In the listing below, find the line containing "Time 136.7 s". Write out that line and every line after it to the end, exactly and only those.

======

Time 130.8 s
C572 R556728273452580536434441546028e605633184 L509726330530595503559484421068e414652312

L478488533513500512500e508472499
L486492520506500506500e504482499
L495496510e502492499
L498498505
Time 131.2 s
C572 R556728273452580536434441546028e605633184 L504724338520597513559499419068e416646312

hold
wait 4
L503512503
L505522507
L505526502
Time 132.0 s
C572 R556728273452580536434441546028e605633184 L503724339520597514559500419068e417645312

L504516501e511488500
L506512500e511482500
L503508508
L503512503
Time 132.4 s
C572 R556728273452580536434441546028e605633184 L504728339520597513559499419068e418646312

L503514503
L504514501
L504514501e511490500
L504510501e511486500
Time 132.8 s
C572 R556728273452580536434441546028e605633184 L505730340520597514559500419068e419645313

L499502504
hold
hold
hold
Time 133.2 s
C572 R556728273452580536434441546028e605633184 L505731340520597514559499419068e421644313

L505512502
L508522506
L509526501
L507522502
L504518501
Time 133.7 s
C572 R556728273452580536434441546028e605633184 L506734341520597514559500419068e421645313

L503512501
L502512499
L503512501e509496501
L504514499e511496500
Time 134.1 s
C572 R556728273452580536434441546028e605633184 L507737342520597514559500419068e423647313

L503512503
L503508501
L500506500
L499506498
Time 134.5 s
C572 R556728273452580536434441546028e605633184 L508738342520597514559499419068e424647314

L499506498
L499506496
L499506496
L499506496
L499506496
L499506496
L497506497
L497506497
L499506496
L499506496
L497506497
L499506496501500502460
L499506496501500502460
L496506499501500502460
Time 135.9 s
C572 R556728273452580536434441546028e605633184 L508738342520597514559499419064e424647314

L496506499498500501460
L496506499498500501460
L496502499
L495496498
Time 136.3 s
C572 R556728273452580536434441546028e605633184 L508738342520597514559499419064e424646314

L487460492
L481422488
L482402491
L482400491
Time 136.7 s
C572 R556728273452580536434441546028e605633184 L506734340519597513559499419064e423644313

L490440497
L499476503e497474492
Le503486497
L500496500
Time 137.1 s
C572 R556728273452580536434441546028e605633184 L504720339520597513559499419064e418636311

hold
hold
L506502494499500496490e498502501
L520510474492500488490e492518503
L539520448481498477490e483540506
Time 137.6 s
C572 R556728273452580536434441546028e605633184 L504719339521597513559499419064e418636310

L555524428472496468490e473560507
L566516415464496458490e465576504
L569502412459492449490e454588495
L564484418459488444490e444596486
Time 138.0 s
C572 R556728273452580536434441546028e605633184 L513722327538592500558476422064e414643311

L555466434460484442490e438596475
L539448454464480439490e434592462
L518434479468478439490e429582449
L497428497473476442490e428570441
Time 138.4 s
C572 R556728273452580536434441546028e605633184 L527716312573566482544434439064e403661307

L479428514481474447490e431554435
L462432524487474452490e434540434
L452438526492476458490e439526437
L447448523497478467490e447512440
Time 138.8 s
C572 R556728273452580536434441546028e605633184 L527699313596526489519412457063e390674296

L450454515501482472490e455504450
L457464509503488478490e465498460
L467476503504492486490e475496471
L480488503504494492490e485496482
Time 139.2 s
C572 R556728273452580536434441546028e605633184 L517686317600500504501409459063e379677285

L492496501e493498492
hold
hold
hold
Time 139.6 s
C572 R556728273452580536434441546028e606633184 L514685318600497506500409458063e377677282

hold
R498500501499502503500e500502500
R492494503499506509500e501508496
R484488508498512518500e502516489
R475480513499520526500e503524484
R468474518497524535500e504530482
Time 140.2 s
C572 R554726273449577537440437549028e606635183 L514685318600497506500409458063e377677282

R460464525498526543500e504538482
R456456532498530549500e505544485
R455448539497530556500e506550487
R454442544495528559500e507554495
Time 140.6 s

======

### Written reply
Time 136.7 s
C572 R556728273452580536434441546028e605633184 L506734340519597513559499419064e423644313

L490440497
L499476503e497474492
Le503486497
L500496500
Time 137.1 s
C572 R556728273452580536434441546028e605633184 L504720339520597513559499419064e418636311

hold
hold
L506502494499500496490e498502501
L520510474492500488490e492518503
L539520448481498477490e483540506
Time 137.6 s
C572 R556728273452580536434441546028e605633184 L504719339521597513559499419064e418636310

L555524428472496468490e473560507
L566516415464496458490e465576504
L569502412459492449490e454588495
L564484418459488444490e444596486
Time 138.0 s
C572 R556728273452580536434441546028e605633184 L513722327538592500558476422064e414643311

L555466434460484442490e438596475
L539448454464480439490e434592462
L518434479468478439490e429582449
L497428497473476442490e428570441
Time 138.4 s
C572 R556728273452580536434441546028e605633184 L527716312573566482544434439064e403661307

L479428514481474447490e431554435
L462432524487474452490e434540434
L452438526492476458490e439526437
L447448523497478467490e447512440
Time 138.8 s
C572 R556728273452580536434441546028e605633184 L527699313596526489519412457063e390674296

L450454515501482472490e455504450
L457464509503488478490e465498460
L467476503504492486490e475496471
L480488503504494492490e485496482
Time 139.2 s
C572 R556728273452580536434441546028e605633184 L517686317600500504501409459063e379677285

L492496501e493498492
hold
hold
hold
Time 139.6 s
C572 R556728273452580536434441546028e606633184 L514685318600497506500409458063e377677282

hold
R498500501499502503500e500502500
R492494503499506509500e501508496
R484488508498512518500e502516489
R475480513499520526500e503524484
R468474518497524535500e504530482
Time 140.2 s
C572 R554726273449577537440437549028e606635183 L514685318600497506500409458063e377677282

R460464525498526543500e504538482
R456456532498530549500e505544485
R455448539497530556500e506550487
R454442544495528559500e507554495
Time 140.6 s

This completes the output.